When exporting the content of a whiteboard web app, we are exporting the content of an HTML canvas element to PDF format(Vector Image) or PNG(Raster Image). This post will introduce the basic method for exporting the content of HTML canvas and also some issues we encountered when working on this feature.

Export to PDF

Export method

We’ll use PDFKit to generate the PDF file. We have the SVG string as the source for the vector format of the content we draw on the HTML canvas element.

So we need a tool to convert SVG to PDFKit command. That is svg-to-pdfkit. Unfortunately, this lib seems no longer maintained, so it has some drawbacks. And we may need to fork this lib to meet certain requirements.

CJK font issue

When implementing this feature, we found PDFKit unable to render non-ASCII characters. This happens because PDFKit needs a font file to render all the characters to paths and it only has a small built-in font file that cannot cover all the characters. And we need to add some external font files to support all the characters.

To inject the font file into PDFKit, we download the font file from the network and call registerFont.

const fontUrl = "https://fonts.com/noto-sans-sc.woff2";

fetch(fontUrl).then(res => res.arrayBuffer()).then(buffer => {
  doc.registerFont('Noto Sans SC', buffer)
  doc.font('Noto Sans SC')
     .text('你好,世界!')
});

In most cases, this will work.
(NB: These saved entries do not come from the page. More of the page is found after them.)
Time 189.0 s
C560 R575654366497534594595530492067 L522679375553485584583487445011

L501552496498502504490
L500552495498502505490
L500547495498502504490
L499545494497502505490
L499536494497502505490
But for the CJK languages, we have separate font files for different languages with the same font family. Such as Noto Sans SC/Noto Sans JP/Noto Sans KR.

What we need to consider next is how to determine the font family for each string. One solution is to combine all the font files into one file. But this may slow down the download speed when the user does not have any CJK characters in their content.

The other solution is to loop all the strings and check each character’s glyph script set. And add the font family attribute to the SVG tag on the fly. This method also has some drawbacks. We use regex to match script type, but we also need to match some punctuation only used in CJK languages, such as fullwidth parenthesis. This character is only included in the CJK fonts. But the script property for this character belongs to “Common”. So it is difficult to use a simple regex to determine the correct font type for a character.

So combining font files may be a better solution if we want the PDF render result to be perfect.

Export to image

Export method

Image exporting is more straightforward. We just call create a canvas element, render the content and call canvas.toDataURL("image/png"). Finally, we add the data URL to a link to download the image.

Canvas max size issue

The issue arises when we have a very big canvas to export. Safari has a small limit for canvas size.

What’s worse, Safari will fail silently when the canvas exceeds the maximum limit. This limit is different for each type of device due to the different total memory they have. So we need to detect the maximum limit and resize the canvas in advance. We can use this lib to detect the maximum limit on the fly. In my opinion, we only need to check this on Safari. Chromium-based browsers always have the same limit.